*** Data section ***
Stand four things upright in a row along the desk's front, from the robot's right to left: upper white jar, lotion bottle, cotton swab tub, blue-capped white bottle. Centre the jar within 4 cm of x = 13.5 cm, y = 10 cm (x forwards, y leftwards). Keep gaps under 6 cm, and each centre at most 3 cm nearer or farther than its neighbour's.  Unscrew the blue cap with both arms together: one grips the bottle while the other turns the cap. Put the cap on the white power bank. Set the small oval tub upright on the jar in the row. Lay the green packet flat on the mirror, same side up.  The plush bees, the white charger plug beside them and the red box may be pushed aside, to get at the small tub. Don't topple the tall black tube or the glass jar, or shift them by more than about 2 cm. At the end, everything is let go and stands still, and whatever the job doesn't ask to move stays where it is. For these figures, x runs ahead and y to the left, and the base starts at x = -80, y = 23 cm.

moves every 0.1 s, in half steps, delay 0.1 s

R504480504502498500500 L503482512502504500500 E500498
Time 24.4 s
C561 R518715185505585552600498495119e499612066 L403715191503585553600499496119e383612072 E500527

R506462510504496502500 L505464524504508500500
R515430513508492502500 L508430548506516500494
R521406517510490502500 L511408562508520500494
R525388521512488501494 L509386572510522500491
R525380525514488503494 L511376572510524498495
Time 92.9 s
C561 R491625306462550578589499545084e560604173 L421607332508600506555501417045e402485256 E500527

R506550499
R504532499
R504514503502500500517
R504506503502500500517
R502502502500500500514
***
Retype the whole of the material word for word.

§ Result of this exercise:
Stand four things upright in a row along the desk's front, from the robot's right to left: upper white jar, lotion bottle, cotton swab tub, blue-capped white bottle. Centre the jar within 4 cm of x = 13.5 cm, y = 10 cm (x forwards, y leftwards). Keep gaps under 6 cm, and each centre at most 3 cm nearer or farther than its neighbour's.  Unscrew the blue cap with both arms together: one grips the bottle while the other turns the cap. Put the cap on the white power bank. Set the small oval tub upright on the jar in the row. Lay the green packet flat on the mirror, same side up.  The plush bees, the white charger plug beside them and the red box may be pushed aside, to get at the small tub. Don't topple the tall black tube or the glass jar, or shift them by more than about 2 cm. At the end, everything is let go and stands still, and whatever the job doesn't ask to move stays where it is. For these figures, x runs ahead and y to the left, and the base starts at x = -80, y = 23 cm.

moves every 0.1 s, in half steps, delay 0.1 s

R504480504502498500500 L503482512502504500500 E500498
Time 24.4 s
C561 R518715185505585552600498495119e499612066 L403715191503585553600499496119e383612072 E500527

R506462510504496502500 L505464524504508500500
R515430513508492502500 L508430548506516500494
R521406517510490502500 L511408562508520500494
R525388521512488501494 L509386572510522500491
R525380525514488503494 L511376572510524498495
Time 92.9 s
C561 R491625306462550578589499545084e560604173 L421607332508600506555501417045e402485256 E500527

R506550499
R504532499
R504514503502500500517
R504506503502500500517
R502502502500500500514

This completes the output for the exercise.